Buttigieg’s extreme pro-abortion views directly oppose fundamental Catholic teaching prohibiting the destruction of human life in the womb. But Meghan Sullivan seems untroubled by this disparity. The present NDIAS director is a capable analytic philosopher and a popular teacher who has fashioned a much-hyped course on “God and the Good Life,” which claims to allow students to wrestle with key questions concerning “happiness, morality and meaning.” She is also an old friend of Buttigieg’s—they were in the same Rhodes Scholarship cohort. She often had him guest lecture in her classes during his mayoral days, and now wants to provide a good place for her pal from their Oxford sojourn. One must assume that her friendship for and desire to assist Buttigieg trumps any concerns about his views on abortion. My own questions as to whether a candidate who held positions contravening the Church’s teaching against racism would warrant an appointment at NDIAS have been met with silence. And Sullivan seems hesitant to examine the implications of Buttigieg’s fellowship for Notre Dame’s mission as a Catholic university.

One might expect that the aforementioned Father Jenkins would be more willing to do so, especially in light of his direct knowledge of Buttigieg’s betrayal of supporters of the Women’s Care Center. Sadly, no. While Father Jenkins concedes that Buttigieg disagrees with Catholic teaching on “some issues,” he asserts that the former mayor might make a contribution to NDIAS deliberations on the nature of trust. Rather than address the issue directly, Father Jenkins prefers to deflect by presenting the Buttigieg appointment as consonant with the recent teaching appointments at Notre Dame of former Senator Joe Donnelly (a Democrat) and former Speaker Paul Ryan (a Republican). Yet there are marked differences: Both Donnelly and Ryan were moving beyond direct involvement in partisan politics and neither injected himself into any current campaign. Most important, though they were of different parties, neither stood so radically in opposition to Catholic moral teaching as does Buttigieg.

Of course, those familiar with Notre Dame know well that the Buttigieg appointment is more of a piece with Jenkins’s honoring of Barack Obama in 2009 and his awarding of the Laetare Medal (recognizing a distinguished Catholic!) to Joe Biden in 2016. It reflects a failure to stand strong for Catholic teaching on marriage and on respect for life and it reveals yet again the university’s willingness to appease the dominant cultural forces of the day. It continues the practice of “kneeling before the world” that characterizes so much of Notre Dame’s cloying effort to win approval within the elite circles of American higher education. 

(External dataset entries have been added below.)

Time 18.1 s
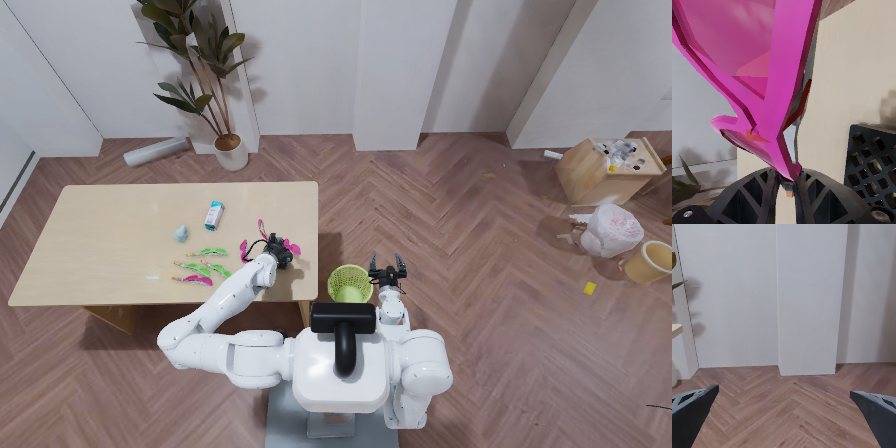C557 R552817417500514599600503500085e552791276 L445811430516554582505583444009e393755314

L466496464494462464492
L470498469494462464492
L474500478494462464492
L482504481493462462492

The Buttigieg appointment illustrates that the university’s leadership has embraced a defective understanding of Notre Dame’s Catholic mission. Anyone can see that the Church suffers from significant challenges in restoring trust after the failure to address the clergy sexual abuse crisis, and a properly constructed course on “trust,” taught by someone with convictions in line with the Catholic faith, could do much good. But that is not what Our Lady’s university has chosen to do.

The Buttigieg case may seem relatively small fry. In these troubled coronavirus times, when there is anxiety over the return to on-campus classes, restrictions on gatherings at the university, and much else, Mr. Buttigieg’s presence is likely to be modest. Even so, his appointment undercuts efforts to provide an integrated intellectual, spiritual, and moral formation for our students. It does nothing to convey where students and scholars at a Catholic university should ultimately put their trust. It is no wonder that there are “troubled hearts” at Notre Dame these days.

Wilson D. (Bill) Miscamble, C.S.C., is a priest of the Congregation of Holy Cross and a professor in the history department at Notre Dame, and the author most recently of American Priest: The Ambitious Life and Conflicted Legacy of Notre Dame’s Father Ted Hesburgh.